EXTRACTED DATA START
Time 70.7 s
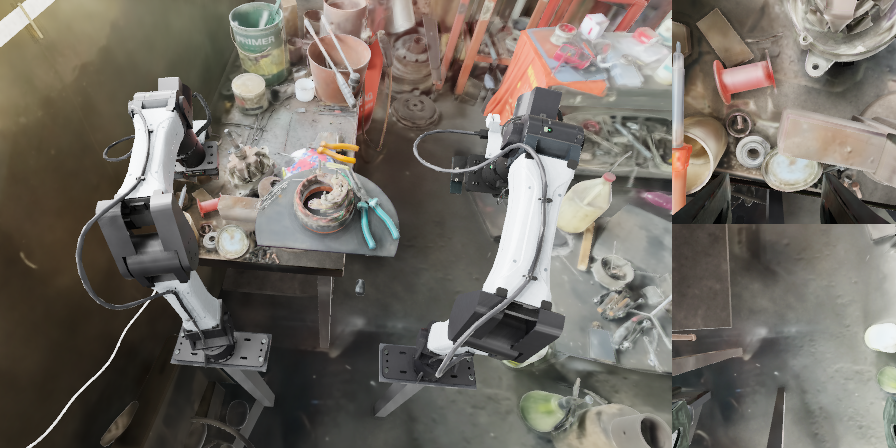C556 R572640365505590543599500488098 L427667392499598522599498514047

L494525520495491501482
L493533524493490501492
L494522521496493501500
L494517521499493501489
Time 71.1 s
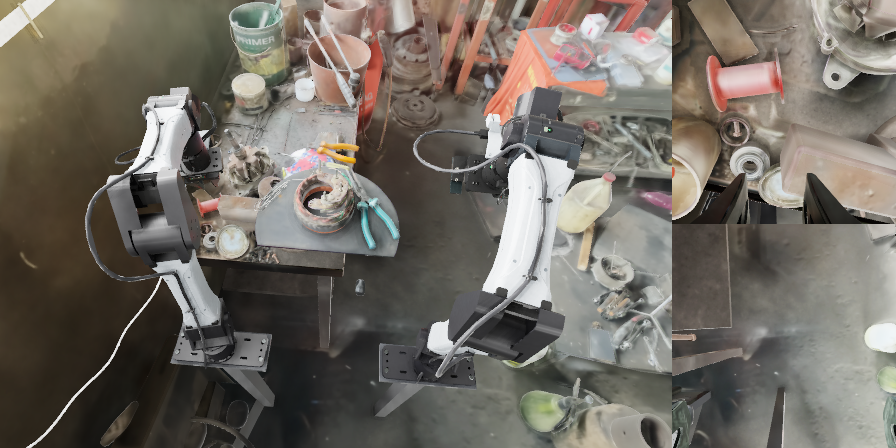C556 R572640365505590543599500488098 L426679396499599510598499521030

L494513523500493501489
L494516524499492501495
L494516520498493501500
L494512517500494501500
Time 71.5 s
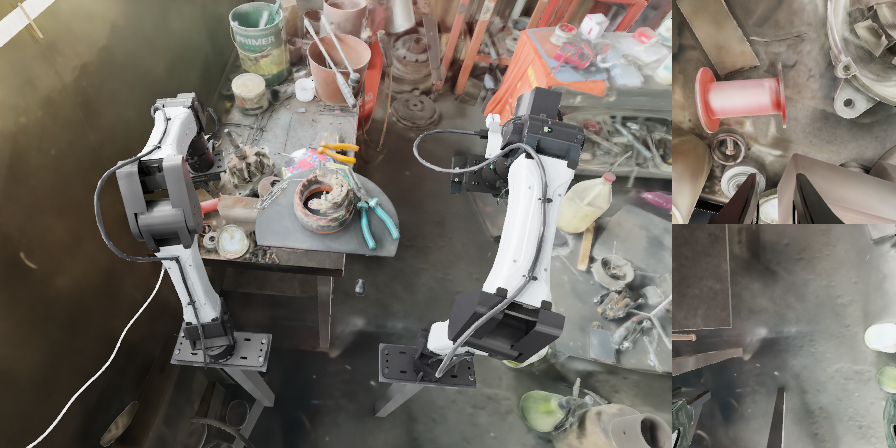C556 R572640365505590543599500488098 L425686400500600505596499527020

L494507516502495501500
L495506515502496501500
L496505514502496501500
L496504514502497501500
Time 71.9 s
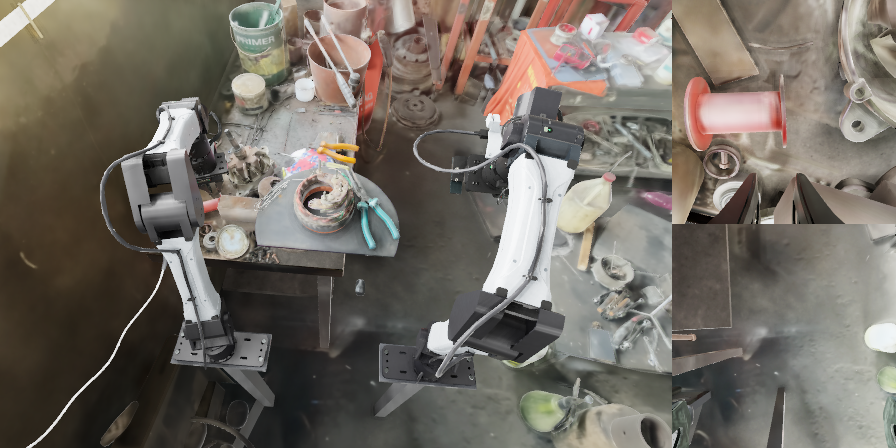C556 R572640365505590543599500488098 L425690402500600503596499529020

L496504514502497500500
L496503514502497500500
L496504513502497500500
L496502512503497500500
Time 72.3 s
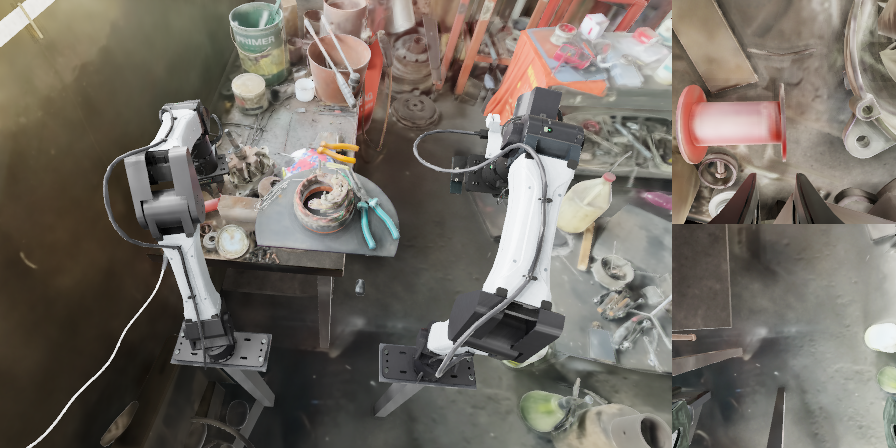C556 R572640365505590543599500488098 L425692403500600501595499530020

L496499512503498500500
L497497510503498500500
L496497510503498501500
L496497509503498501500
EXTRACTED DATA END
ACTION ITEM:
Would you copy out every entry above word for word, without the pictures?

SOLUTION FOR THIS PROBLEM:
Time 70.7 s
C556 R572640365505590543599500488098 L427667392499598522599498514047

L494525520495491501482
L493533524493490501492
L494522521496493501500
L494517521499493501489
Time 71.1 s
C556 R572640365505590543599500488098 L426679396499599510598499521030

L494513523500493501489
L494516524499492501495
L494516520498493501500
L494512517500494501500
Time 71.5 s
C556 R572640365505590543599500488098 L425686400500600505596499527020

L494507516502495501500
L495506515502496501500
L496505514502496501500
L496504514502497501500
Time 71.9 s
C556 R572640365505590543599500488098 L425690402500600503596499529020

L496504514502497500500
L496503514502497500500
L496504513502497500500
L496502512503497500500
Time 72.3 s
C556 R572640365505590543599500488098 L425692403500600501595499530020

L496499512503498500500
L497497510503498500500
L496497510503498501500
L496497509503498501500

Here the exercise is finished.